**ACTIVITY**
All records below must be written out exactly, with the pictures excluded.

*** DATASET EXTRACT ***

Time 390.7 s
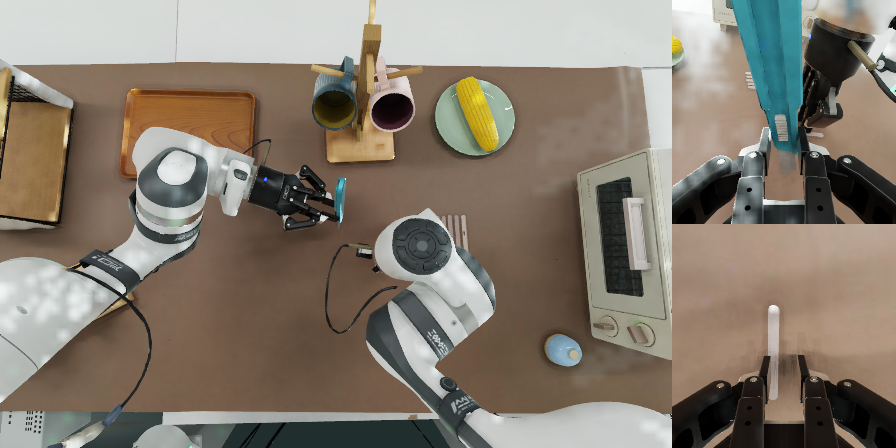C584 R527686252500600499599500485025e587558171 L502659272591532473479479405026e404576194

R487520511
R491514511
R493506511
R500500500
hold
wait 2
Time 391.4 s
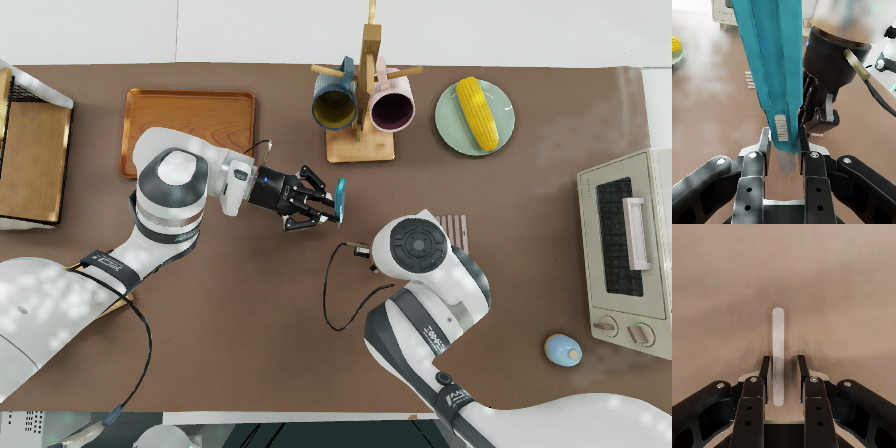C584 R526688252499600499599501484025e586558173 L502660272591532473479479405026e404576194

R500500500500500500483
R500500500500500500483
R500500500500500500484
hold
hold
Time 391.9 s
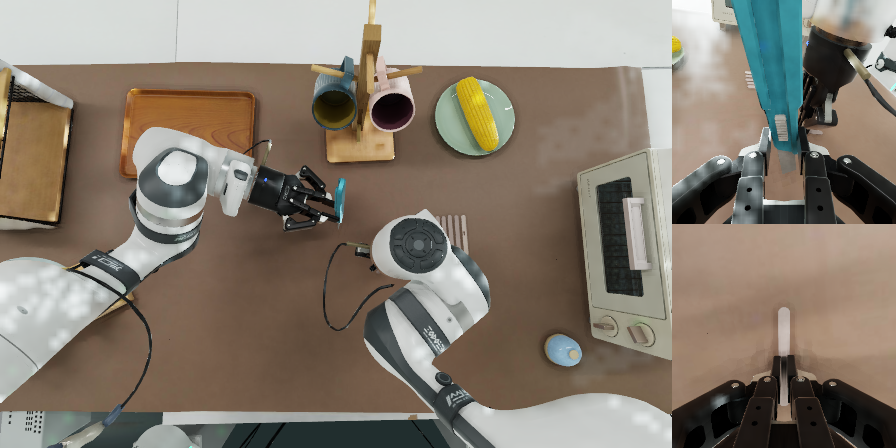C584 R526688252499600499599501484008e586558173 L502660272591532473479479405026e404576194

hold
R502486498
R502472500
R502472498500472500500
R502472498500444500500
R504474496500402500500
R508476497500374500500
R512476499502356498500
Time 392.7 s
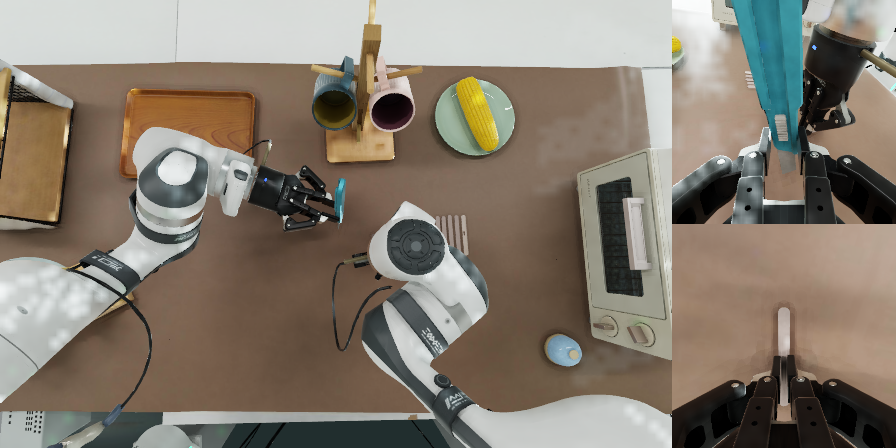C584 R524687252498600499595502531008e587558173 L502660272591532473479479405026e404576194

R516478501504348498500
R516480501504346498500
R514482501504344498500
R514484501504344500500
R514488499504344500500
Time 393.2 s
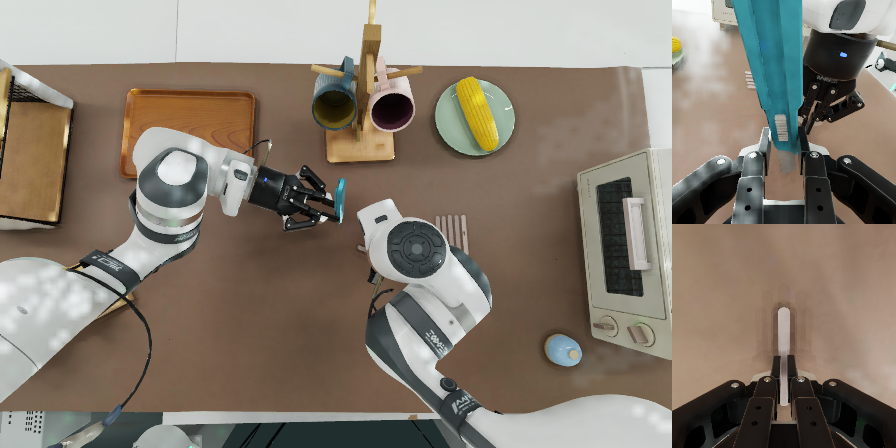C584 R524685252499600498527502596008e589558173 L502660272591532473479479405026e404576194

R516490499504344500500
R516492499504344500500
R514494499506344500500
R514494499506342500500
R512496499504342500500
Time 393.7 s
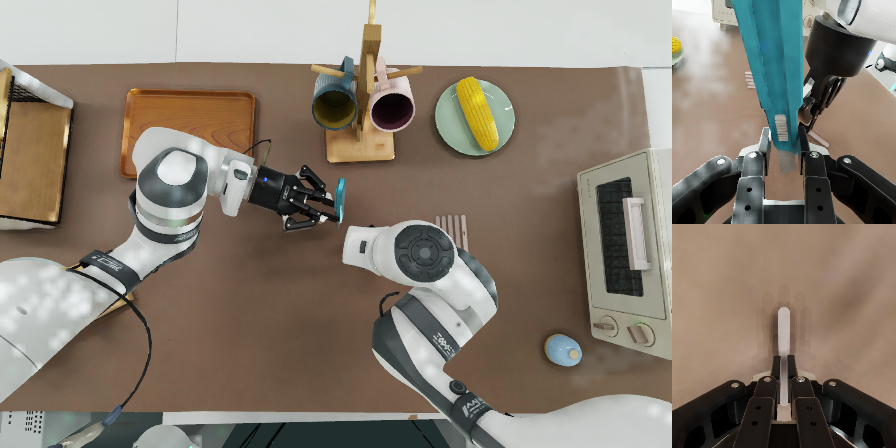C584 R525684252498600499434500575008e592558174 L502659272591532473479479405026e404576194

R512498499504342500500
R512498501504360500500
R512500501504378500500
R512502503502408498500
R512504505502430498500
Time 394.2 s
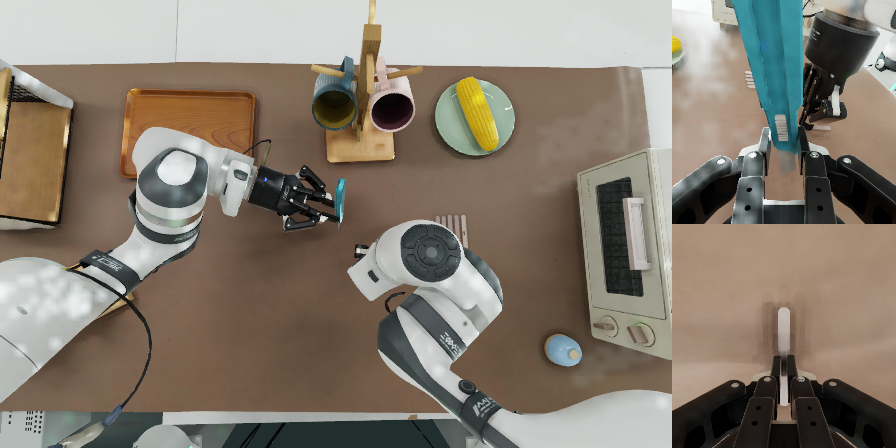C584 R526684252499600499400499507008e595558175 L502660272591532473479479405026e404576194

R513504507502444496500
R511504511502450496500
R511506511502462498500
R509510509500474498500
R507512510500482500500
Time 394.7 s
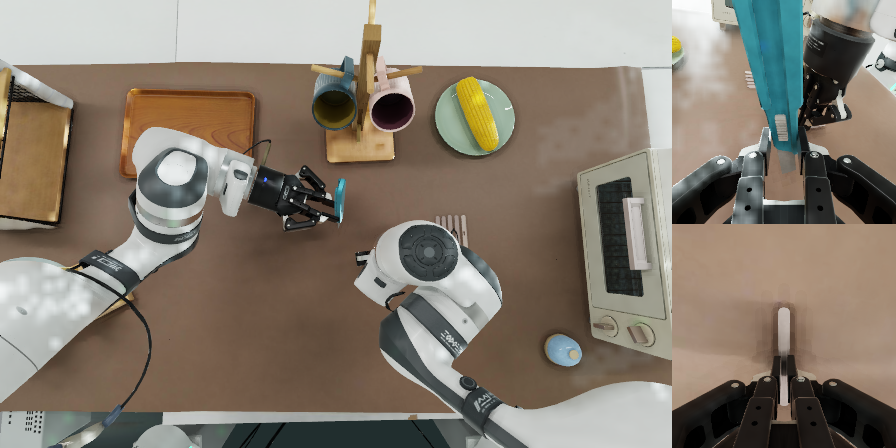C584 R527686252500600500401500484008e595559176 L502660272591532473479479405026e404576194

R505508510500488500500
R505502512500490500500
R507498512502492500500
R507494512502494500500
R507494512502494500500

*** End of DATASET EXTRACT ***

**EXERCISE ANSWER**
Time 390.7 s
C584 R527686252500600499599500485025e587558171 L502659272591532473479479405026e404576194

R487520511
R491514511
R493506511
R500500500
hold
wait 2
Time 391.4 s
C584 R526688252499600499599501484025e586558173 L502660272591532473479479405026e404576194

R500500500500500500483
R500500500500500500483
R500500500500500500484
hold
hold
Time 391.9 s
C584 R526688252499600499599501484008e586558173 L502660272591532473479479405026e404576194

hold
R502486498
R502472500
R502472498500472500500
R502472498500444500500
R504474496500402500500
R508476497500374500500
R512476499502356498500
Time 392.7 s
C584 R524687252498600499595502531008e587558173 L502660272591532473479479405026e404576194

R516478501504348498500
R516480501504346498500
R514482501504344498500
R514484501504344500500
R514488499504344500500
Time 393.2 s
C584 R524685252499600498527502596008e589558173 L502660272591532473479479405026e404576194

R516490499504344500500
R516492499504344500500
R514494499506344500500
R514494499506342500500
R512496499504342500500
Time 393.7 s
C584 R525684252498600499434500575008e592558174 L502659272591532473479479405026e404576194

R512498499504342500500
R512498501504360500500
R512500501504378500500
R512502503502408498500
R512504505502430498500
Time 394.2 s
C584 R526684252499600499400499507008e595558175 L502660272591532473479479405026e404576194

R513504507502444496500
R511504511502450496500
R511506511502462498500
R509510509500474498500
R507512510500482500500
Time 394.7 s
C584 R527686252500600500401500484008e595559176 L502660272591532473479479405026e404576194

R505508510500488500500
R505502512500490500500
R507498512502492500500
R507494512502494500500
R507494512502494500500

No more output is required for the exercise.